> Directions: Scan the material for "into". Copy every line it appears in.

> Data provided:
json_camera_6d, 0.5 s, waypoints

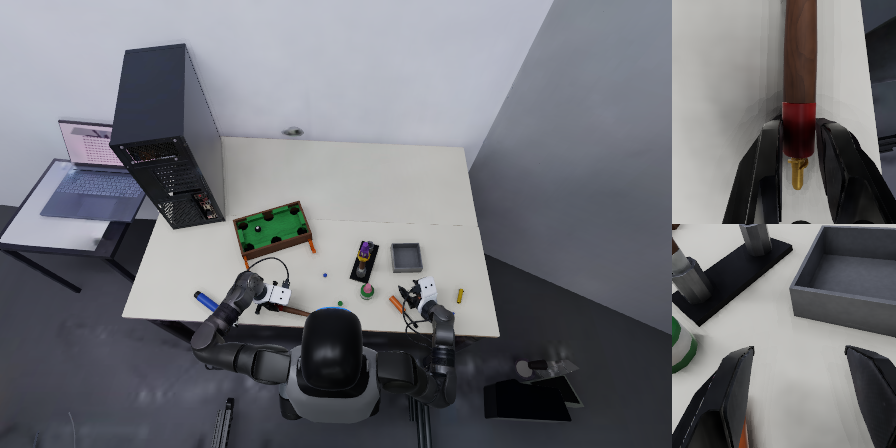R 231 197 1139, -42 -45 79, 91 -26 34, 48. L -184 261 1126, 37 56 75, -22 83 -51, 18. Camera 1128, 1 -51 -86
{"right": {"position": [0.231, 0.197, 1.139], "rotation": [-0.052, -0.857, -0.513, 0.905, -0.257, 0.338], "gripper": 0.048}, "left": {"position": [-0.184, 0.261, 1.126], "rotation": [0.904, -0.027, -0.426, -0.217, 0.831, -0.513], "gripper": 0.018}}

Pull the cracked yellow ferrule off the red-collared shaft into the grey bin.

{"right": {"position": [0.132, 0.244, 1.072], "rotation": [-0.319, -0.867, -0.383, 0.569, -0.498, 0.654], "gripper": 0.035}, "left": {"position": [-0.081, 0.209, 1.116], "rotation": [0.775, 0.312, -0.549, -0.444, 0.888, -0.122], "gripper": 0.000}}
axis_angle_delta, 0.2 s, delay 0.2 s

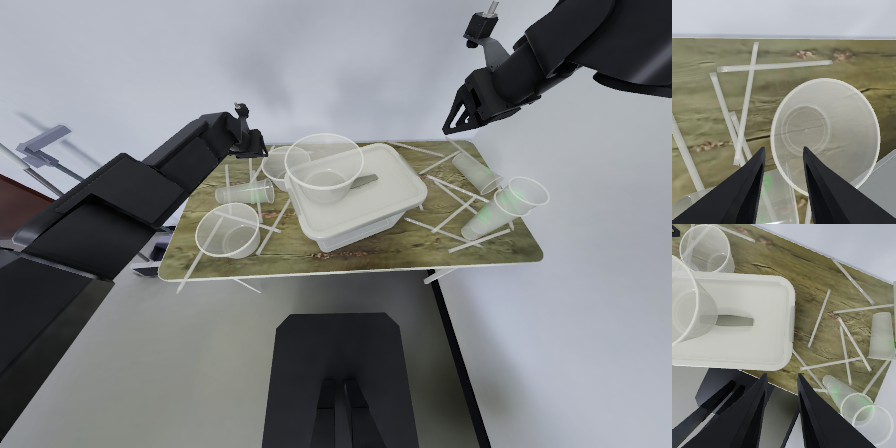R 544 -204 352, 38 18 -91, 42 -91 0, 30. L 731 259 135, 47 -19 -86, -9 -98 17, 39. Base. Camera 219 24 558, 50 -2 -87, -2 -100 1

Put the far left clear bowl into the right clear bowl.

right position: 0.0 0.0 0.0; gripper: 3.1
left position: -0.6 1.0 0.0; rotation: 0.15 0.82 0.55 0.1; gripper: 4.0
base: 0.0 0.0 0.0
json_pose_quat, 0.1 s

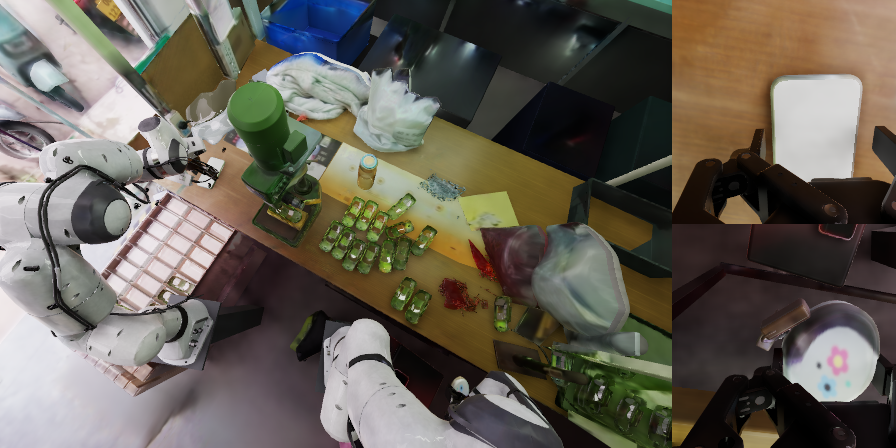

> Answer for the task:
Pull the cracked yellow ferrule off the red-collared shaft into the grey bin.
Put the far left clear bowl into the right clear bowl.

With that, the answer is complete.